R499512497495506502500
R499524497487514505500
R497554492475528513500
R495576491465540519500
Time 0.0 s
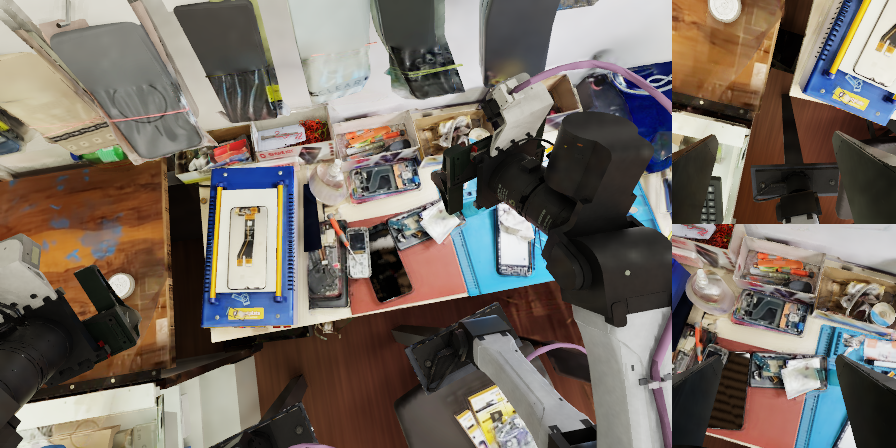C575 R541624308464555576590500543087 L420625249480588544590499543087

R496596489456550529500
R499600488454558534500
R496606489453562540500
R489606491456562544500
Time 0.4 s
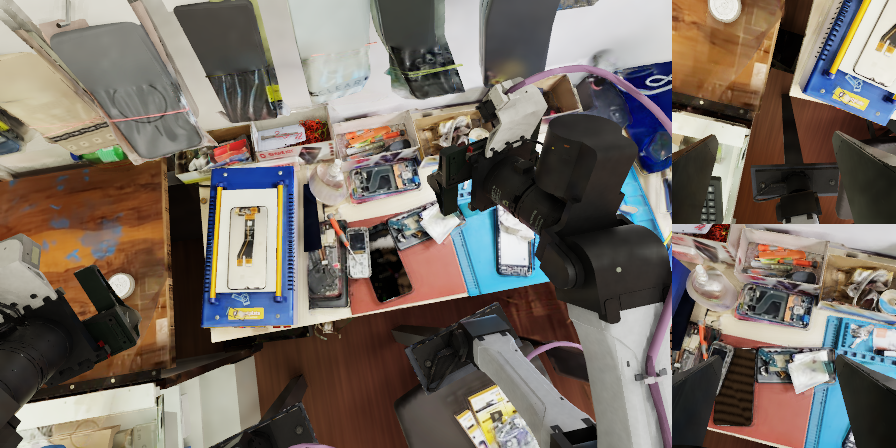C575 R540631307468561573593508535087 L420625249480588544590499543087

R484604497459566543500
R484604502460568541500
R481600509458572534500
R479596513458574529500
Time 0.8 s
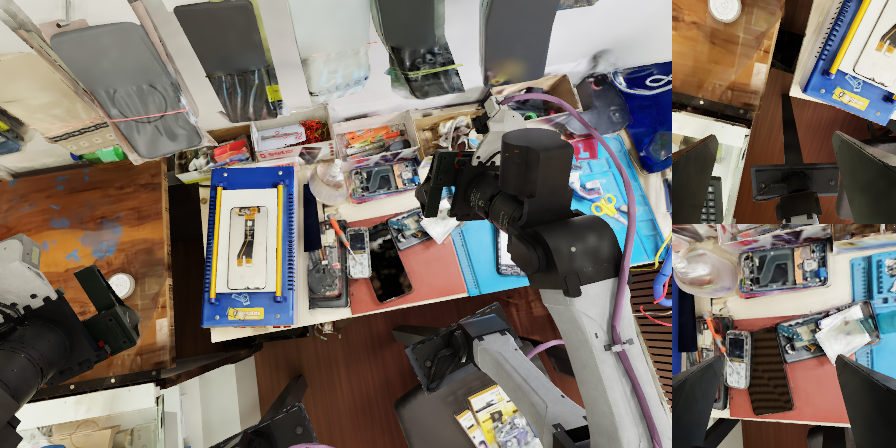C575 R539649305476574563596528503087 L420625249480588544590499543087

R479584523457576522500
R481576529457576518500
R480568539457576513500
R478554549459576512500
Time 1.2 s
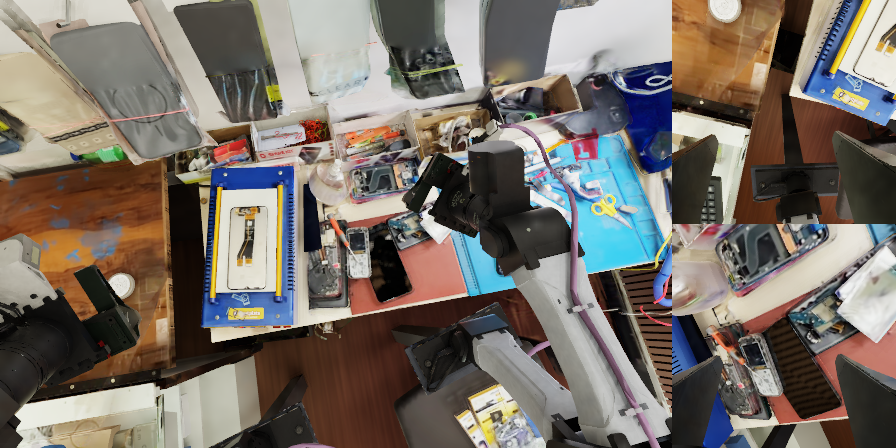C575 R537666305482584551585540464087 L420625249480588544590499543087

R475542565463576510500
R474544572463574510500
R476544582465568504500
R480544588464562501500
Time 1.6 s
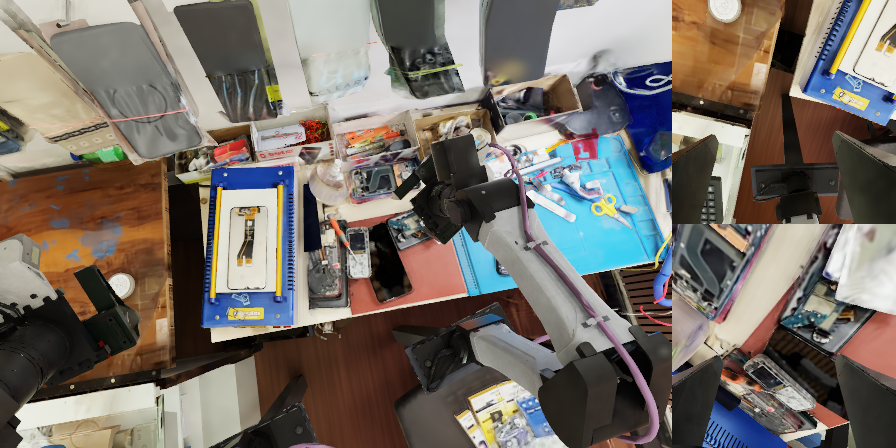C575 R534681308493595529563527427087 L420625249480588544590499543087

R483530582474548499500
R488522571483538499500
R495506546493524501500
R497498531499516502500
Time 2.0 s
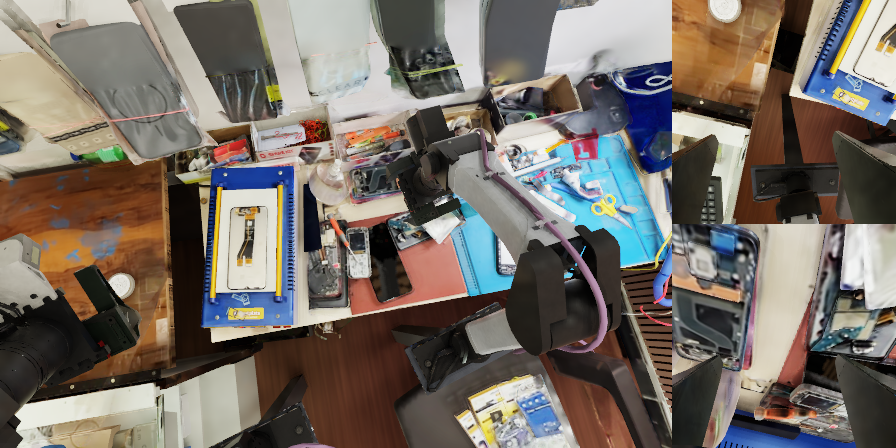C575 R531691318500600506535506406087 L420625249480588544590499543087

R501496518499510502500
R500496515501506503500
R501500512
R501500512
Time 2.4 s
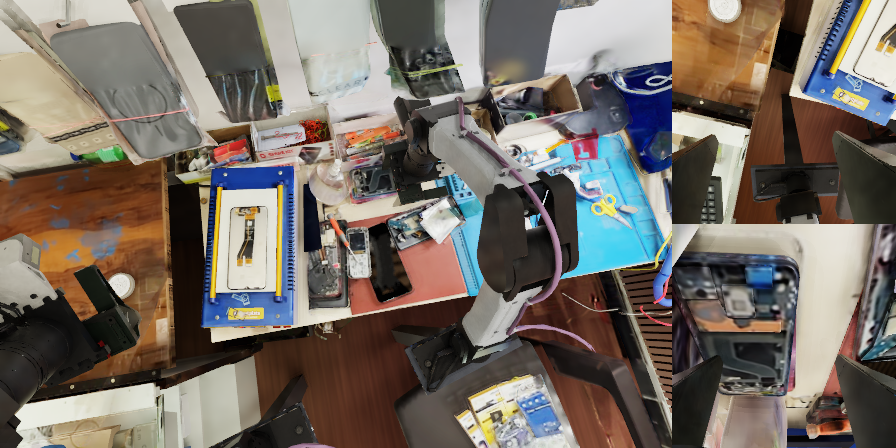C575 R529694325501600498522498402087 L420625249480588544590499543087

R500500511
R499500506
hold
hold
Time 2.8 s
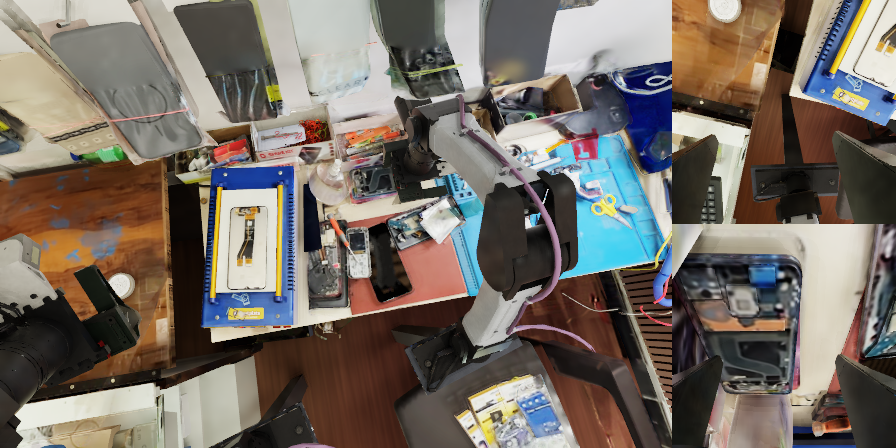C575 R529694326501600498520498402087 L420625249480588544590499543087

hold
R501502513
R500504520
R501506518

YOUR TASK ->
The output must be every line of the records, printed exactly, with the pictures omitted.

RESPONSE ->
R499512497495506502500
R499524497487514505500
R497554492475528513500
R495576491465540519500
Time 0.0 s
C575 R541624308464555576590500543087 L420625249480588544590499543087

R496596489456550529500
R499600488454558534500
R496606489453562540500
R489606491456562544500
Time 0.4 s
C575 R540631307468561573593508535087 L420625249480588544590499543087

R484604497459566543500
R484604502460568541500
R481600509458572534500
R479596513458574529500
Time 0.8 s
C575 R539649305476574563596528503087 L420625249480588544590499543087

R479584523457576522500
R481576529457576518500
R480568539457576513500
R478554549459576512500
Time 1.2 s
C575 R537666305482584551585540464087 L420625249480588544590499543087

R475542565463576510500
R474544572463574510500
R476544582465568504500
R480544588464562501500
Time 1.6 s
C575 R534681308493595529563527427087 L420625249480588544590499543087

R483530582474548499500
R488522571483538499500
R495506546493524501500
R497498531499516502500
Time 2.0 s
C575 R531691318500600506535506406087 L420625249480588544590499543087

R501496518499510502500
R500496515501506503500
R501500512
R501500512
Time 2.4 s
C575 R529694325501600498522498402087 L420625249480588544590499543087

R500500511
R499500506
hold
hold
Time 2.8 s
C575 R529694326501600498520498402087 L420625249480588544590499543087

hold
R501502513
R500504520
R501506518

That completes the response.